Mais il y a beaucoup de cailloux qui sortent de pas mal de chaussures, dont certains sont aussi gros que des rochers. Comme celui-ci : Bergoglio a beaucoup voyagé mais n’a jamais voulu se rendre dans son Argentine natale, contrairement à ses deux prédécesseurs non italiens. Pourquoi ? Eh bien… attendons les cailloux.

Et aussi sa prédilection, quasi obsessionnelle, pour les « migrants » : quelque mauvaise langue insinue que, le déficit financier du Vatican étant grave, l’« accueil » servait au moins d’amortisseur.

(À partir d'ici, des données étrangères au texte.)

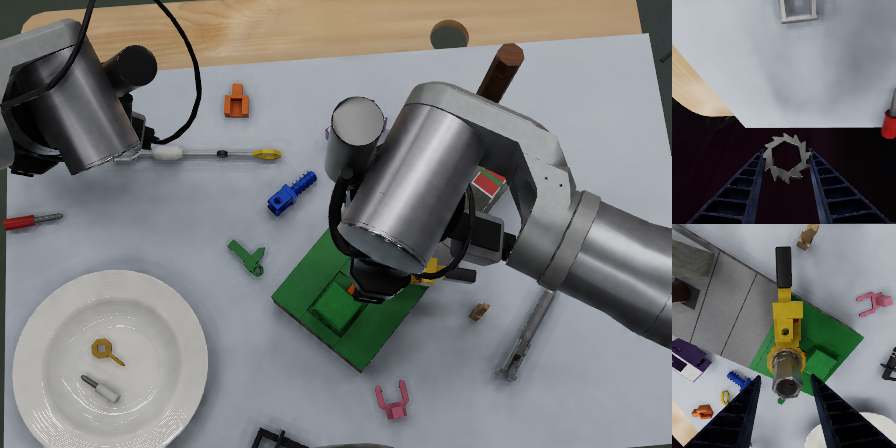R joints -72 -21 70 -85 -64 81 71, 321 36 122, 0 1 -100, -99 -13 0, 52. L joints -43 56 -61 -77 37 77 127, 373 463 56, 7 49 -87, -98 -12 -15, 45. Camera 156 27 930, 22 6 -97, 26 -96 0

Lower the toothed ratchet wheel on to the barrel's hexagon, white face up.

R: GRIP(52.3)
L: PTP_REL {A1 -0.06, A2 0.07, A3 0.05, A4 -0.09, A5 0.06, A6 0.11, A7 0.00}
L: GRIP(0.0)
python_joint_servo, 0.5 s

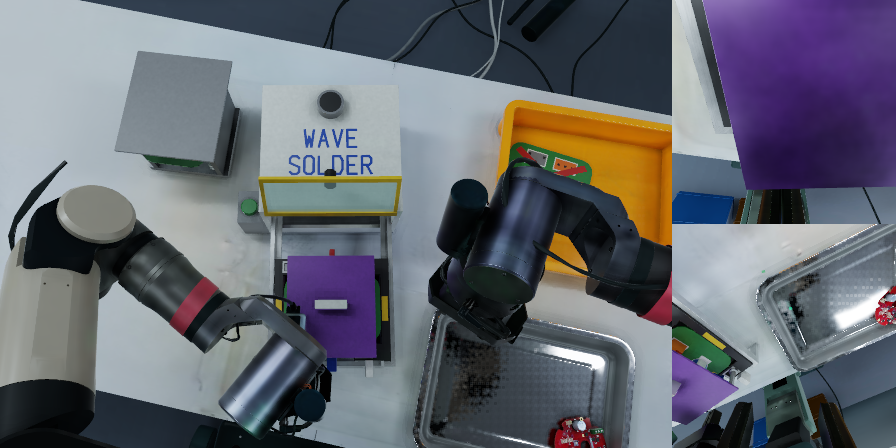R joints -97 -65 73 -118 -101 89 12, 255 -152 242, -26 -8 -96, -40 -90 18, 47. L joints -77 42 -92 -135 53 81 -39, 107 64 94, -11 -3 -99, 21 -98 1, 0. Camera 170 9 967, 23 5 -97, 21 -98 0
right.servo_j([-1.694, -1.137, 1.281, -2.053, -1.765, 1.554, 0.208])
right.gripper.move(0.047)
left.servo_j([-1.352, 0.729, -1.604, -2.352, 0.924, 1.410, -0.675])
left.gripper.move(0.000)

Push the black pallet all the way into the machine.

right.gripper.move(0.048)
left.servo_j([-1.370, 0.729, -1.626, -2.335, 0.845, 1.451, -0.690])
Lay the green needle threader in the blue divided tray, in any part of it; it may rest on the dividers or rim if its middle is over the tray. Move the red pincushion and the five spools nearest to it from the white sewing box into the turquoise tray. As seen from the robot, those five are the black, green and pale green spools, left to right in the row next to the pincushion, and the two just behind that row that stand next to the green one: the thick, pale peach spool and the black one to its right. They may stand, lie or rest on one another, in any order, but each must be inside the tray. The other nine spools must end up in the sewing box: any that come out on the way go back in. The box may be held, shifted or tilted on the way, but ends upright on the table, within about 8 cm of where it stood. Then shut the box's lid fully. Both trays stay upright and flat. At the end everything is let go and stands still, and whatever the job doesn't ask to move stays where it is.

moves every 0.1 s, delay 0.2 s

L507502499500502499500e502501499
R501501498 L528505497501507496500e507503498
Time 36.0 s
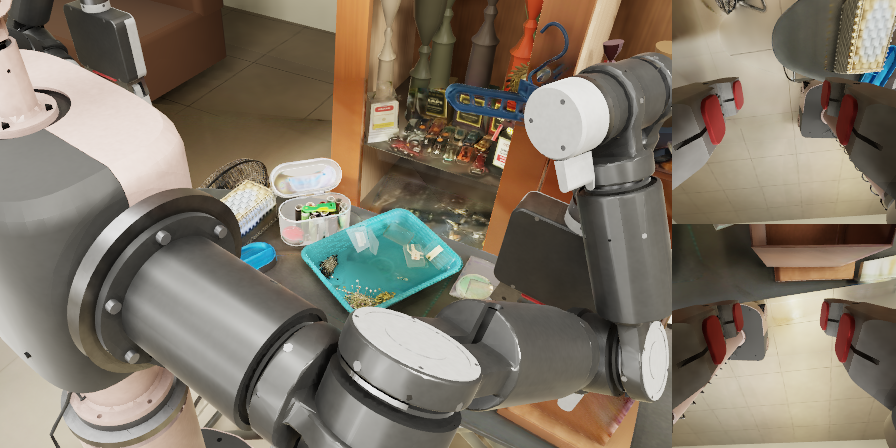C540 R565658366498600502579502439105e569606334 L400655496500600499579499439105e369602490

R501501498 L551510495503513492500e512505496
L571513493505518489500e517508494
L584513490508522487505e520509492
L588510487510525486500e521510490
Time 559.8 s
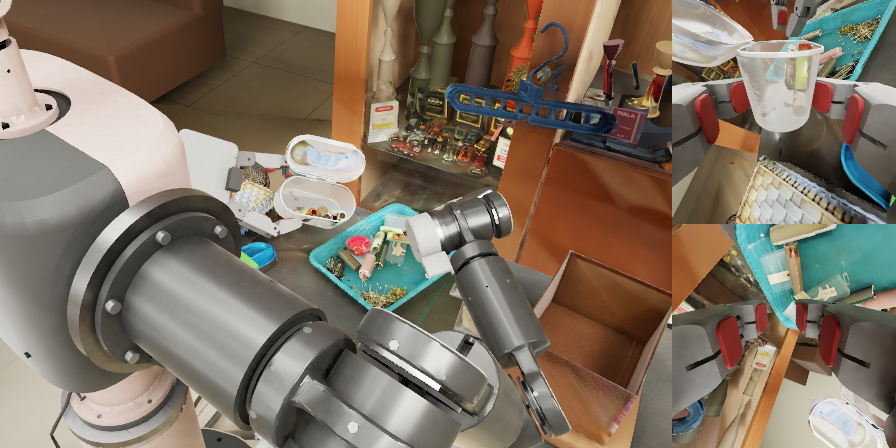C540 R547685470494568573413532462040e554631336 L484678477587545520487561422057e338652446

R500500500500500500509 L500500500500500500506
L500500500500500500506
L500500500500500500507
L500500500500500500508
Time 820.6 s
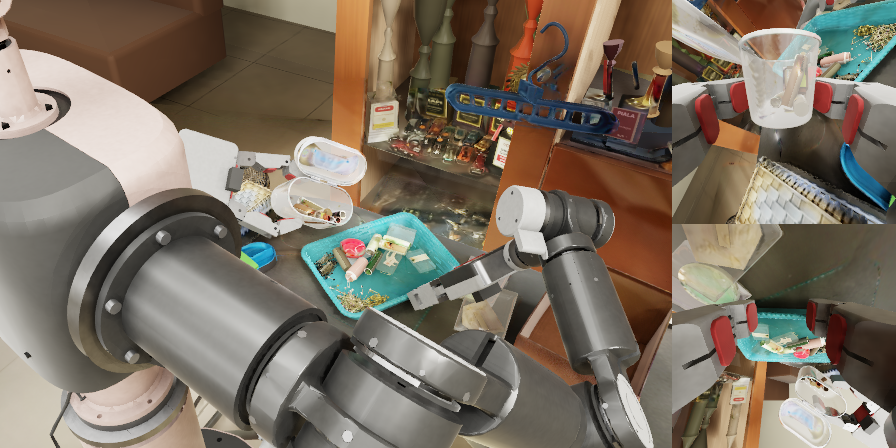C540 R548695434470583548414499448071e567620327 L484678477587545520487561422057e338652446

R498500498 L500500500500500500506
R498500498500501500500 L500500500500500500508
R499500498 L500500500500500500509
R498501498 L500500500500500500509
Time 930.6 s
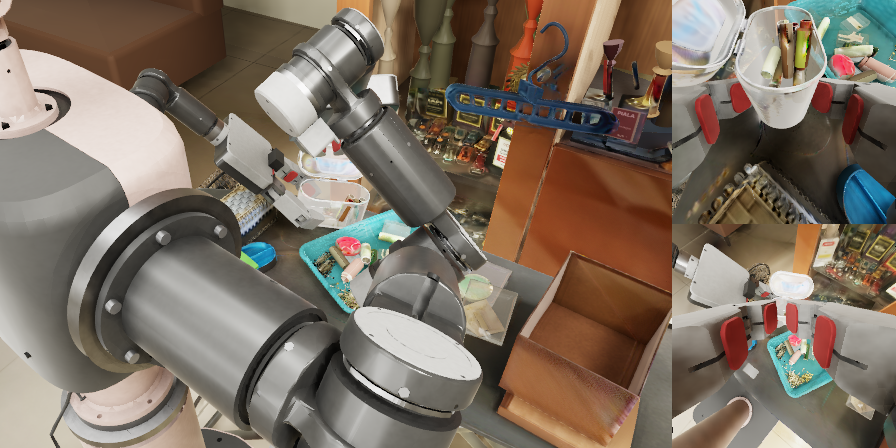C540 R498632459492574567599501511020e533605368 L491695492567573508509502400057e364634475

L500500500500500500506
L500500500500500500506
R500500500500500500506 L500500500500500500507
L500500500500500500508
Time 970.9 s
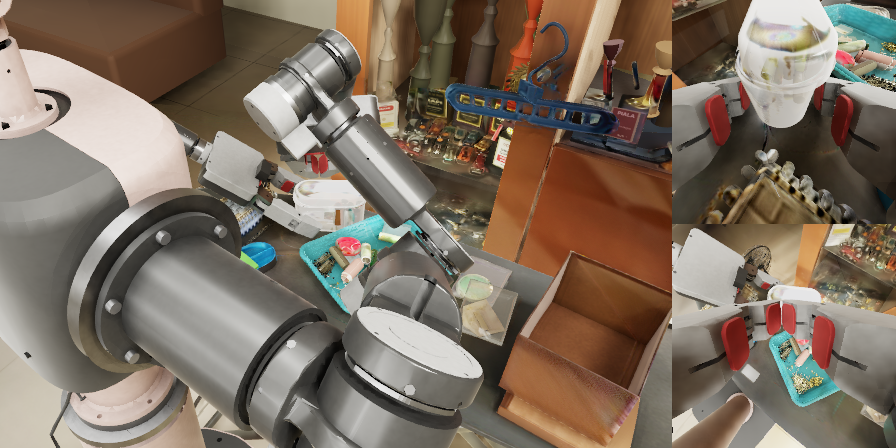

Les plus grosses offrandes, en effet, viennent des USA et de l’Allemagne, mais dans ce dernier pays, la fuite continuelle des fidèles taxés (en Allemagne, luthériens et catholiques paient un impôt à leurs confessions respectives), et la dérive pro-Woke de l’épiscopat ont mis le Vatican dans un dilemme inextricable ; les catholiques américains sont changeants, ils votaient à gauche mais votent maintenant à droite, donc insister encore sur l’« accueil » risque de contrarier Trump et Vance, que Prévost avait déjà critiqué à ce sujet.

Mais ça, c’est l’avenir.

Le passé, c’est au contraire, pour ceux qui ont des cailloux dans leurs chaussures, un pape populiste à l’extérieur et despotique à la maison, qui s’est entouré de bénis-oui-oui et a forcé les cardinaux à porter la Pachamama sur leurs épaules, travaillant à façonner une Église à son image et à sa ressemblance ; un « hôpital de campagne », en fait une ONG plus grande que les autres et avec de l’argent même de la part de ceux qui étaient d’un autre avis.

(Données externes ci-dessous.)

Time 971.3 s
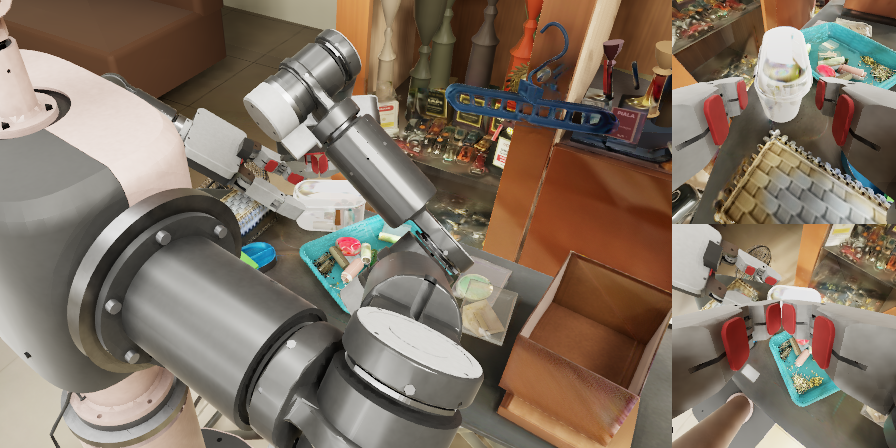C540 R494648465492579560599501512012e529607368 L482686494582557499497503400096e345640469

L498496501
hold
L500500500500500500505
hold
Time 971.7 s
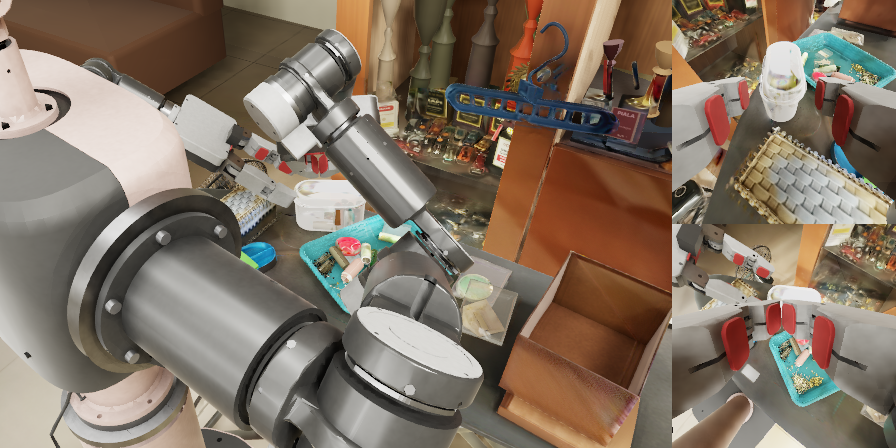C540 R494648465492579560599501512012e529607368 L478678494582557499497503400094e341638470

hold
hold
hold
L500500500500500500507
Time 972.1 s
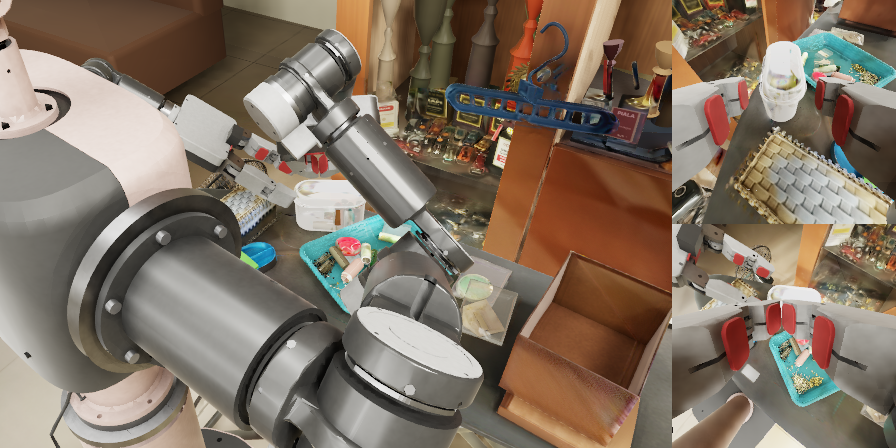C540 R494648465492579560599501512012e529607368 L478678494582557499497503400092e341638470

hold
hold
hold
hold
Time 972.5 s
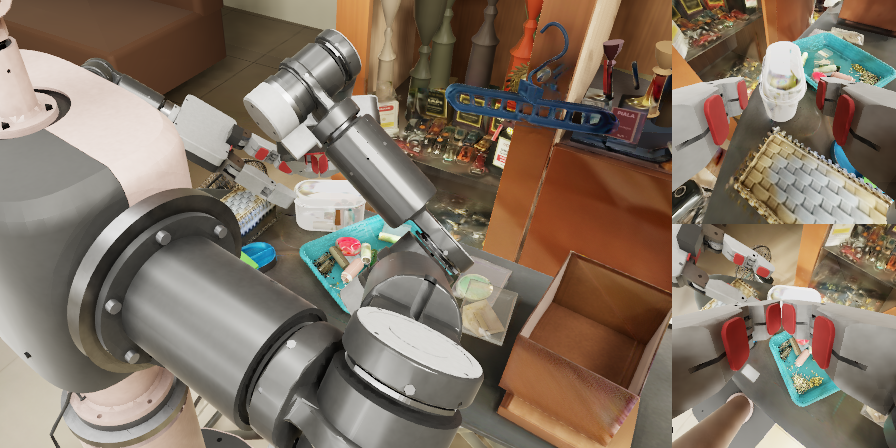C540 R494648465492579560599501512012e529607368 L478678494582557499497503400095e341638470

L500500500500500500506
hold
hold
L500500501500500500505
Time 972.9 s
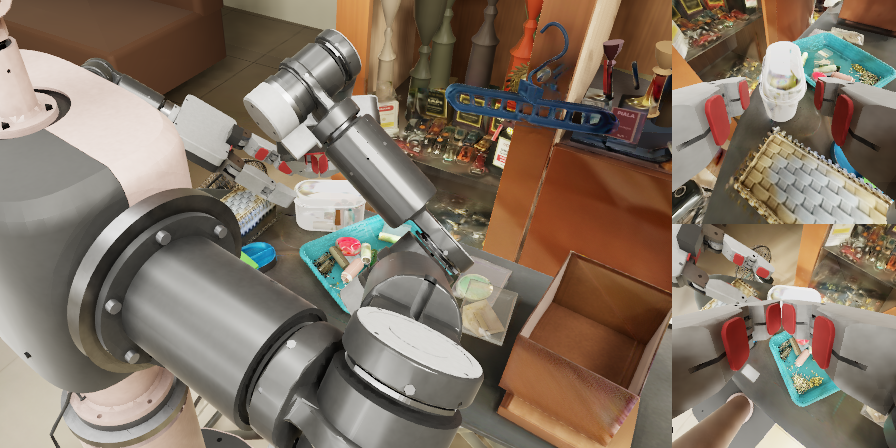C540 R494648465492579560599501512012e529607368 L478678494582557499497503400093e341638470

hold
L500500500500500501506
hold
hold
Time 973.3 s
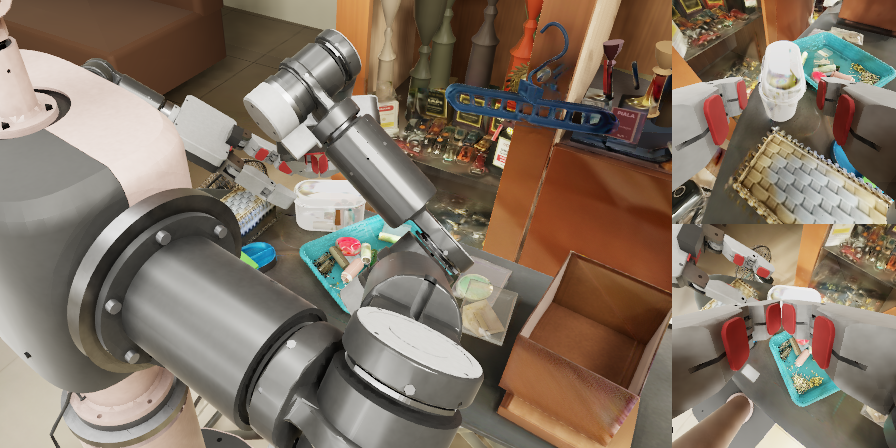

Le Pape Prevost, d’après ses premiers gestes, semble vouloir réparer (c’est-à-dire restaurer la beauté, comme disait Ratzinger) mais sans bousculer les choses pour ne pas paraître « conservateur ».

Certes, la situation générale n’est pas des meilleures, mais, comme le disait un Ratzinger souriant interrogé par un Messori inquiet, « l’Eglise n’est pas à moi, elle est à Jésus-Christ, il s’en occupera ».